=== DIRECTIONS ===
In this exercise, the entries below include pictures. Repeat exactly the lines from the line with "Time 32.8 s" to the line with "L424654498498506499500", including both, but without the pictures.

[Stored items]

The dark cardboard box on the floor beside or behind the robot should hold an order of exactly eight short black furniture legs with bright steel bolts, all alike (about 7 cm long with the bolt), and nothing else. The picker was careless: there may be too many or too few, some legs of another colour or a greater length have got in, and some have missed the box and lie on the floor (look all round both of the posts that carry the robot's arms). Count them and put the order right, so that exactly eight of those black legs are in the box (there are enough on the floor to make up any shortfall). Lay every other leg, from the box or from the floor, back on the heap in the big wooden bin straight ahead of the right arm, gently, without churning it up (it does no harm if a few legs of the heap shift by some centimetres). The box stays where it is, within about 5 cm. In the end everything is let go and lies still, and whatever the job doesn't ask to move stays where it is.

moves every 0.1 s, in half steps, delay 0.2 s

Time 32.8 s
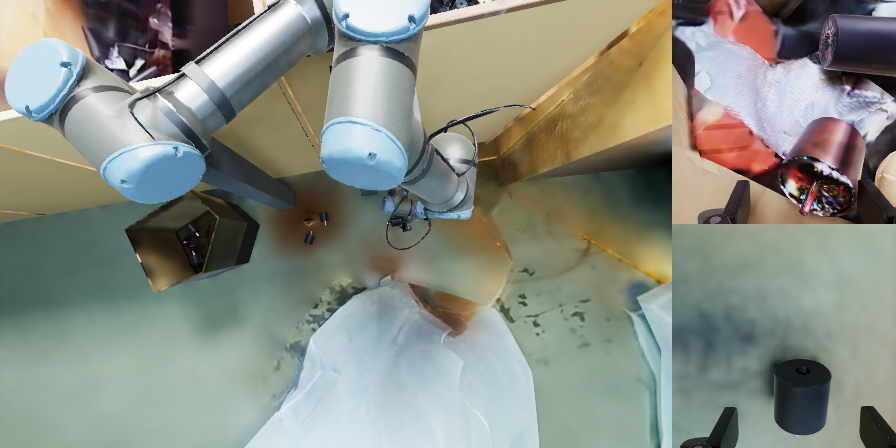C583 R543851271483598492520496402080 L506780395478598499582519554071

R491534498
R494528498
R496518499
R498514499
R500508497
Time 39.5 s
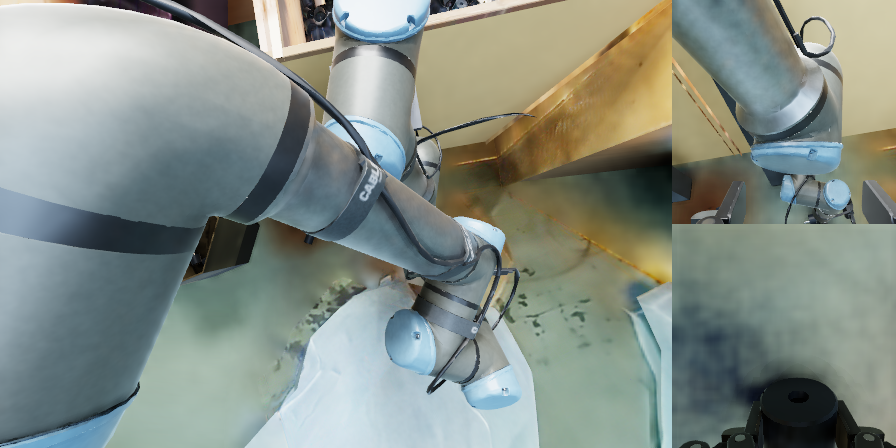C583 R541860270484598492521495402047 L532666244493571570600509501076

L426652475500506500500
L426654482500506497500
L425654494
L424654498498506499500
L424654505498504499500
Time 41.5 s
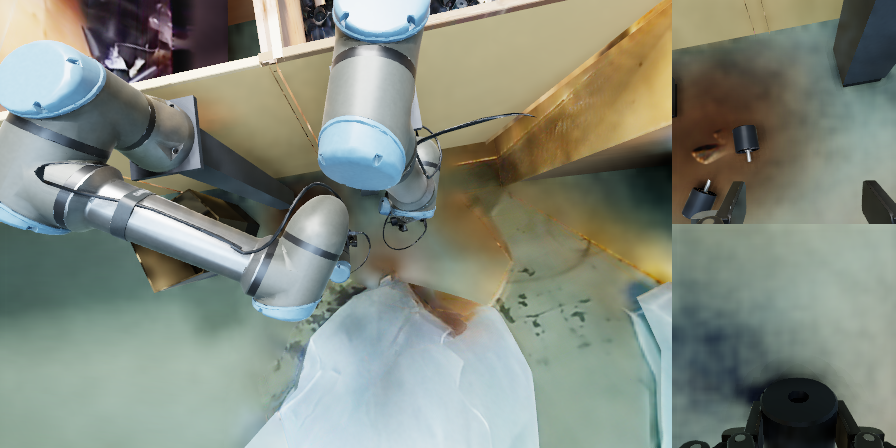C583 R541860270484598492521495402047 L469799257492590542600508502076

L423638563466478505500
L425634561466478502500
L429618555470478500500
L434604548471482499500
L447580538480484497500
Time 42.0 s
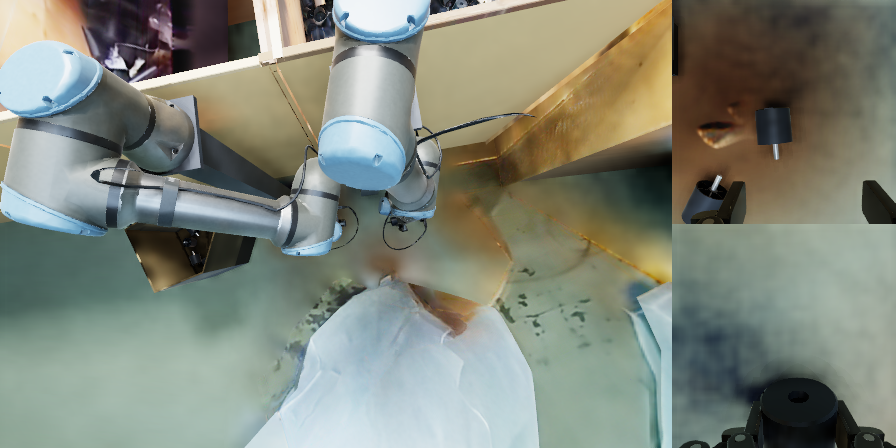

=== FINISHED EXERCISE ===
Time 32.8 s
C583 R543851271483598492520496402080 L506780395478598499582519554071

R491534498
R494528498
R496518499
R498514499
R500508497
Time 39.5 s
C583 R541860270484598492521495402047 L532666244493571570600509501076

L426652475500506500500
L426654482500506497500
L425654494
L424654498498506499500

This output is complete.